Some may say that test scores are also critically important for admission. But now that many colleges have become “test optional”, that may not be the case.
The significance of your test scores really depends upon the school you plan on applying to. Some colleges, especially highly selective and competitive ones, do place an emphasis on applicants’ scores that fall into a certain range. For example, if you want to attend Harvard, aim for a 1580 SAT or a 35 ACT score. That’s not to say that if your SAT score is less than 1580 that your chances of going to Harvard are shot. You’ll just have to make up in other ways on your application, like having a higher GPA, more leadership in extracurricular activities, an amazing essay, etc.
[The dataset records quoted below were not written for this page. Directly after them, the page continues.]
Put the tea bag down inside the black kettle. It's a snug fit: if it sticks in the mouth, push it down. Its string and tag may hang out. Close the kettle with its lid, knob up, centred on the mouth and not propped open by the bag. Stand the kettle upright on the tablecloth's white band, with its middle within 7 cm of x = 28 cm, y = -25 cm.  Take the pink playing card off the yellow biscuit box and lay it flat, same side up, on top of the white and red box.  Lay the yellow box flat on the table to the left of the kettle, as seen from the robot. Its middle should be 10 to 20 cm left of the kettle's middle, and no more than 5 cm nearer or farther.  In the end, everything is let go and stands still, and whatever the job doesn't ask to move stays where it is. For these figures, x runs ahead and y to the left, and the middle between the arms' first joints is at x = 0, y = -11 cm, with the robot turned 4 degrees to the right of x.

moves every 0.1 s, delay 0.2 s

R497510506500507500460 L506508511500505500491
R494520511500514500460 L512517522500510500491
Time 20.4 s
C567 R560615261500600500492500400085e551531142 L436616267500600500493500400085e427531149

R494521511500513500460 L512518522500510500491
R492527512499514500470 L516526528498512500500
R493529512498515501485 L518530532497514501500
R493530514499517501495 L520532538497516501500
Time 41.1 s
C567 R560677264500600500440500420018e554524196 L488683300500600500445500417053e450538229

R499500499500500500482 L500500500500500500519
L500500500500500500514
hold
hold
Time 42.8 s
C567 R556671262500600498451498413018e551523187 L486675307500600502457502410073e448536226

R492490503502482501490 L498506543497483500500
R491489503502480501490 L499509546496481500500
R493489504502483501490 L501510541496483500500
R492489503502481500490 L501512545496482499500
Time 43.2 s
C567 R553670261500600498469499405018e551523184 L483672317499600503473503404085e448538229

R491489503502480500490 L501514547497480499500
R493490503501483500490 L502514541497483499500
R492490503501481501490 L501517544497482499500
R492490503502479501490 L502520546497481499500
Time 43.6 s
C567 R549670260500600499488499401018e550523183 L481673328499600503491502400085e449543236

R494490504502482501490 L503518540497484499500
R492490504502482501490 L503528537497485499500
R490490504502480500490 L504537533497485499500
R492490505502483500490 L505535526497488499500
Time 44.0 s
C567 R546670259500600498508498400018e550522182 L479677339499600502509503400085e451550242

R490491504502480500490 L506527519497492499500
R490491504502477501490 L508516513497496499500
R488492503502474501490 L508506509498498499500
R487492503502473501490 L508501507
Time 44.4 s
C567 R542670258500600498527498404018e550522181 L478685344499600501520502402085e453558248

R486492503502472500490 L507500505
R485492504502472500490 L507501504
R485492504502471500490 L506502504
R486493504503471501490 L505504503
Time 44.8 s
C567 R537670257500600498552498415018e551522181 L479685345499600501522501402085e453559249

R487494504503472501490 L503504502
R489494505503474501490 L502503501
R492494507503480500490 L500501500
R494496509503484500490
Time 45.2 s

Again, many colleges around the world have become test-optional in the new COVID world, which means the admissions process is more focused on your character, your essay, your involvement in high school, and your recommendations.
If your ACT or SAT score is not where you’d like it to be, it might be better to apply without your test scores at all!
You may be asked to submit a list or resume of any and all extracurricular activities you are involved in. This ranges from athletics, clubs, volunteer work, scouting organizations, part-time work, internships, etc. Colleges like seeing student involvement, because it gives them an idea of who you are and what you’re interested in. But before you go joining 10 different activities, it might be good to focus on one or two and commit to them. Try to secure a leadership role within the organization, which will help you stand out!
Other Factors to Keep in Mind
According to the 2019 State of College Admissions, each types of institution focuses to different factors:
- Private colleges usually place more importance on the following:
- Student involvement
- Demonstrated interest in the school (that can be communicated through your essay)
- Public colleges tend to value test scores more highly, in addition to the list above.
- Smaller colleges tend to put an emphasis on legacy or alumni relations in their admissions decision (like if your mom or dad attended there).
- Larger colleges place more weight on the state/county of residence as well as first-generation college student status.